Radical Forgiveness
Monday, April 12, 2010
To truly forgive is to engage in radical
forgiveness. What does that mean? It has to do with the recognition
of error or sin as entirely human and even universal. This is
what Jesus meant when he said that "all have sinned and
fall short of the glory of God."
Many people think that forgiveness is some
kind of generosity toward sinners. People sin, and we see it
as purposeful, yet we decide to grant a suspension of bad feelings
toward that person. In other words, they knowingly and willingly
did evil, but we are so good and generous that we stop condemning
them - even though we would never do such a thing. What arrogance!
Even most Christians do not really remember
nor understand the words of Jesus: "Why do you look at the
speck of sawdust in your brother's eye and pay no attention to
the plank in your own eye?" In reality, we can only morally
condemn others when we hold ourselves as morally superior. Forgiveness
is not a generosity of soul towards others, but a recognition
that we sin too - that "all have sinned and fall short of
the glory of God."
What is Forgiveness?
To understand true forgiveness, we have
to acknowledge our own failings - there is no other way. If you
pretend that you are perfect, then you cannot understand the
imperfection of others. When you understand that you have made
mistakes - that you have sinned - then you can start to forgive.
Think back for a moment to anything in
your past that you now call a mistake. This can be an action
against others, whether a theft, a lie, or even something as
simple as a rude comment. It can be a belief that was wrong and
could have lead to harmful consequences - something that you
have now changed your mind about. Now try to recall if you did
this thing or believed in that idea because you desired to do
evil.
Chances are good that even prior to the
worst thing you have done in your life you do not recall waking
up and thinking to yourself, "How will I do evil today?"
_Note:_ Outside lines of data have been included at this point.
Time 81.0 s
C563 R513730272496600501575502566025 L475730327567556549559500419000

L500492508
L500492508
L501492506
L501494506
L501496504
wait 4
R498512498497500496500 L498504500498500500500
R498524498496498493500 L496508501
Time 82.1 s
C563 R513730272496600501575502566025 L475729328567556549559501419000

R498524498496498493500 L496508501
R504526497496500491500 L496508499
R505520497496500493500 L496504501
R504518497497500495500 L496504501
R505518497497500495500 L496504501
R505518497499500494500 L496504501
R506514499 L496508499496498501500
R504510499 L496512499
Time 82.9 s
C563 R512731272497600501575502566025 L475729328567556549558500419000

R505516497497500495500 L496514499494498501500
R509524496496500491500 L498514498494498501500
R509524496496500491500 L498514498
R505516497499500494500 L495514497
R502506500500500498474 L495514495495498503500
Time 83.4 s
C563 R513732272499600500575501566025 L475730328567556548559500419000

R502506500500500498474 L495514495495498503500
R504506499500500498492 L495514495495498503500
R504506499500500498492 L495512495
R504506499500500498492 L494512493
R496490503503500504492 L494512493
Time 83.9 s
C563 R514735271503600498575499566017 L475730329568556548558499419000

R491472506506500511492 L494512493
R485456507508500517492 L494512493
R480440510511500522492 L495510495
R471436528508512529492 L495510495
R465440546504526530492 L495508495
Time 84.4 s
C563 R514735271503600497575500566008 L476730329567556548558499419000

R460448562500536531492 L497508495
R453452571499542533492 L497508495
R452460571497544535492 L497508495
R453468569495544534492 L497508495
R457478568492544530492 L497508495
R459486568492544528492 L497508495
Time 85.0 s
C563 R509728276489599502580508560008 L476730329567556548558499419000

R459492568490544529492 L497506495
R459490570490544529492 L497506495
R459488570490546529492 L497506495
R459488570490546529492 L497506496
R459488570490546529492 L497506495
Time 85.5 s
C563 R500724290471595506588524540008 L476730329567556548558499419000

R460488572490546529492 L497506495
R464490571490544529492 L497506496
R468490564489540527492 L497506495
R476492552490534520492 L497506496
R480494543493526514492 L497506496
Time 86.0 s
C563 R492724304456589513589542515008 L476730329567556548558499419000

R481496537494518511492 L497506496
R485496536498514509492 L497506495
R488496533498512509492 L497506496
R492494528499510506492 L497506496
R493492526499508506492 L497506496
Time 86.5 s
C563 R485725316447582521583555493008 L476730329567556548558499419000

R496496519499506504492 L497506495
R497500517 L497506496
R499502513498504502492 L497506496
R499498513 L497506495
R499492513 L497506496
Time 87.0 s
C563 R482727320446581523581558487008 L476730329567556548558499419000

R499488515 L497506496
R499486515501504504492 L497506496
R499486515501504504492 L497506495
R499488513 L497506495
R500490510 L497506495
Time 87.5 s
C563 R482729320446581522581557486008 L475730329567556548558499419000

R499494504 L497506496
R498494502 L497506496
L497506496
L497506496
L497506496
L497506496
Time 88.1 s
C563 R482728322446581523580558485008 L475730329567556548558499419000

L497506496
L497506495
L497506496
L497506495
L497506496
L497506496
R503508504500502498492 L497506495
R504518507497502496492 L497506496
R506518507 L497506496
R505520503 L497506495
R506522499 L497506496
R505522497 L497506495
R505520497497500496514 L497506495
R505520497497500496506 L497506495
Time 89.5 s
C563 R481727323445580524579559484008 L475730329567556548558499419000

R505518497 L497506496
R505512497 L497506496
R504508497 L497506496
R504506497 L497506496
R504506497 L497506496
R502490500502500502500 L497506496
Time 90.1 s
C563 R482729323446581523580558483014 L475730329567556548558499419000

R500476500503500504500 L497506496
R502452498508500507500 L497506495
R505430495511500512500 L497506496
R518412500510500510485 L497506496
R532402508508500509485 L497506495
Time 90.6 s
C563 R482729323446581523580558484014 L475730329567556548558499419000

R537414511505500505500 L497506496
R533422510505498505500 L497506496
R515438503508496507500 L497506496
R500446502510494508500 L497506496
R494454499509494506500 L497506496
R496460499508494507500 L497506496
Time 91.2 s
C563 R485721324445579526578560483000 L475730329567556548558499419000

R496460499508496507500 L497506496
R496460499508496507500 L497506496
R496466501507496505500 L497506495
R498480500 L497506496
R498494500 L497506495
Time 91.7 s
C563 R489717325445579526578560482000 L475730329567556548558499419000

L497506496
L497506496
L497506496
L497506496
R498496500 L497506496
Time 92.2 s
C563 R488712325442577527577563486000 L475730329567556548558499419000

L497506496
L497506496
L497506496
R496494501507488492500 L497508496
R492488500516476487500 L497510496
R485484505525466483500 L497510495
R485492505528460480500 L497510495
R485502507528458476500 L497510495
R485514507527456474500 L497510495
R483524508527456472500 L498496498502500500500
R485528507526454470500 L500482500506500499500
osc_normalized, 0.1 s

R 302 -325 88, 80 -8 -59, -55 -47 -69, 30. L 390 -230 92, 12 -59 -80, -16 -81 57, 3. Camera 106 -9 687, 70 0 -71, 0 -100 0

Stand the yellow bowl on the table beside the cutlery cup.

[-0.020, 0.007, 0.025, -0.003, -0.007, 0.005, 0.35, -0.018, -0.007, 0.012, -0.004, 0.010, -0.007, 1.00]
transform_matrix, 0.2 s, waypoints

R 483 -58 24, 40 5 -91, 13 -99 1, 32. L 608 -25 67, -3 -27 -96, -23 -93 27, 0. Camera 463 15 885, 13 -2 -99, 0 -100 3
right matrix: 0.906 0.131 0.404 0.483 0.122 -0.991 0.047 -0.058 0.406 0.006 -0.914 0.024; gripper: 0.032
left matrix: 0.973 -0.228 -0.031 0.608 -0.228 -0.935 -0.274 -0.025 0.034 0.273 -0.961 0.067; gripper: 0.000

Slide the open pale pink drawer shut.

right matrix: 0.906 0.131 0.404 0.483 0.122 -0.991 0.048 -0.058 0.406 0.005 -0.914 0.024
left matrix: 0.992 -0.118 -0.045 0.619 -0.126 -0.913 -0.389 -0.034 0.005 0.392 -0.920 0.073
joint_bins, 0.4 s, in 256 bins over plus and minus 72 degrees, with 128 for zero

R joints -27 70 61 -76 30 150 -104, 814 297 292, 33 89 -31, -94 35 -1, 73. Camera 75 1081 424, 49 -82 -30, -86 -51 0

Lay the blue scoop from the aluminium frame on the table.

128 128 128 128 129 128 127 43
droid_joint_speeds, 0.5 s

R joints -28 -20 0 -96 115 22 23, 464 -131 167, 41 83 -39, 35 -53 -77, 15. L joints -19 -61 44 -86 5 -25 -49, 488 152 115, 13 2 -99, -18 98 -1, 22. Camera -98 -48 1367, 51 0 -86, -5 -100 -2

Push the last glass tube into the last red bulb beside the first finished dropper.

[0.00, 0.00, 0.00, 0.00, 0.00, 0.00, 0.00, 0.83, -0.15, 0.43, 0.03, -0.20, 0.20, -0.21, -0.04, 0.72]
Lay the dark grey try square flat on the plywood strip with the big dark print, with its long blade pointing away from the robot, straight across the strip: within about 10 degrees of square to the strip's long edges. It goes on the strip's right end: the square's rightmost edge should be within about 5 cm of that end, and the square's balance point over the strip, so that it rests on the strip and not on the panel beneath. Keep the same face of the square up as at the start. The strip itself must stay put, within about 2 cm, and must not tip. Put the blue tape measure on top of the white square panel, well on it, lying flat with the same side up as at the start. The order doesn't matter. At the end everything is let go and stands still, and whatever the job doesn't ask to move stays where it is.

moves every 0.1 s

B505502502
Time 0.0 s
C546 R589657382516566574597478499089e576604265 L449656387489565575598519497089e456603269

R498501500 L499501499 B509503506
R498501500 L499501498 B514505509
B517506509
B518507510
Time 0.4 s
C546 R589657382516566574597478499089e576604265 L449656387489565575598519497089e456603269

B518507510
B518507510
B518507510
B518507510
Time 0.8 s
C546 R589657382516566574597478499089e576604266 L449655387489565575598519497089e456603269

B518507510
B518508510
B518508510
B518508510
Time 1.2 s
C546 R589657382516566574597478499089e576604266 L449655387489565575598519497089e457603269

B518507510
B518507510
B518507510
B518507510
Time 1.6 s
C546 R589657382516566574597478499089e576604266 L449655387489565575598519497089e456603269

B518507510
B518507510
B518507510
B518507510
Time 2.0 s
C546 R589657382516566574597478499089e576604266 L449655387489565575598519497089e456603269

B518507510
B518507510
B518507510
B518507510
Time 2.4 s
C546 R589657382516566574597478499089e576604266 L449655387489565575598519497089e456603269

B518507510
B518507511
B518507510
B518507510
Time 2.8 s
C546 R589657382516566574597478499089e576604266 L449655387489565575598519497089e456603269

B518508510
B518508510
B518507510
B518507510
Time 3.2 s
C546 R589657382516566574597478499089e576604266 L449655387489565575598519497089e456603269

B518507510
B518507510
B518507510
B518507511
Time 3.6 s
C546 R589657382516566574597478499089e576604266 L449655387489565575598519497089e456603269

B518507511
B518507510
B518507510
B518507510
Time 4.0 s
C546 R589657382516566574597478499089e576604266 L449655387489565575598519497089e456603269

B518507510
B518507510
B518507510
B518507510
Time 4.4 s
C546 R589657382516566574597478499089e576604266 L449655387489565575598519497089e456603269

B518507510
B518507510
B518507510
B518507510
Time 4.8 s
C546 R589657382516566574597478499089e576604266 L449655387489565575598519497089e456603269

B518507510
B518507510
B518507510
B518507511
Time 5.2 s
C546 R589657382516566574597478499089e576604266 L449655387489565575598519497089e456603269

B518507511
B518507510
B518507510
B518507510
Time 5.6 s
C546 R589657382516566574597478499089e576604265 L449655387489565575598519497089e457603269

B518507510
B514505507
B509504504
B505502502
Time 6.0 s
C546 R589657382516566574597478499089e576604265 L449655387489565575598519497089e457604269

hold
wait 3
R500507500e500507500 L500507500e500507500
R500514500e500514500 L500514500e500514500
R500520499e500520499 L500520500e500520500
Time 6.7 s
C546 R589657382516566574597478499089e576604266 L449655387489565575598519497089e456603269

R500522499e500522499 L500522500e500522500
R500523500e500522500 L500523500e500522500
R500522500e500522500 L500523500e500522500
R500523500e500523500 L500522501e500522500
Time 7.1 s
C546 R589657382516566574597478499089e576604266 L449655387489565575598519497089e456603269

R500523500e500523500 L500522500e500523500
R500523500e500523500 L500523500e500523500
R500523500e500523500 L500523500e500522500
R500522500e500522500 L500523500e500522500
Think back and you will see that you acted and thought from ignorance,
from pain, and perhaps from mistaken ideas about how people "deserved"
what pain you caused them. I suspect that you will never recall
a time when you made a mistake because you considered the options
and decided that you wanted to be evil. And yet evil is sometimes
what you have done and what you will do.
What reason could you possibly have for
thinking that others are somehow unlike you, and that they chose
to do evil in full knowledge of the evil they were doing at the
moment they were doing it? The only thing that explains this
is the blindness to your own failings and the ignorance, pain
and mistaken ideas that they came from. See this truth, and forgiveness
of others is no longer a matter of generosity, but a simple recognition
of human frailty. We all fail.
Radical forgiveness, then, gets to the
root of the matter, which is what radical means. It gets to the
truth of what we call evil, which is that all people - even those
we call good and those we call ourselves - are capable of acting
out of pain, out of bad ideas and beliefs, and out of ignorance.
When you see the pain or ignorance on your own actions and thoughts
- and the regrets, sadness and consequences that result - you
cannot help but forgive and feel for those "other"
humans who are just as flawed as you.
Radical forgiveness does not excuse the
sin - evil is evil, and should be seen as such. And it does not
mean that we should ignore the danger from those who are most
trapped in their ignorance and pain. It simply means that we
can see - if we want to - the truth of their common humanity,
and the truth that but for the grace of God or insight or whatever
you want to call it - we could be there too.
And now to the practical side of radical,
forgiveness: If you still cannot get past the condemnatory feelings
you have towards those who sin, think of the wrongs committed
by those who you love - your mother, your father, your brother,
your son or daughter. You forgive and love them still, for all
their flaws. Think of that, and the fact that even those who
do the greatest evil are someone's mother, father, brother or
daughter.
To forgive is not a gift to the sinner
- it is an embracing of the truth.
Note: I don't like to add to these posts after the
fact, preferring to leave them as my thoughts at the time, whether
or not my thinking later changes. But in this case I have to
add one more thought: To forgive - in the ordinary way the word
is used - is arrogant - a claim of moral superiority. To "give"
forgiveness implies prior condemnation. Perhaps radical forgiveness
does not involving forgiving at all. It might mean to never condemn
in the first place, and then there is no need to forgive.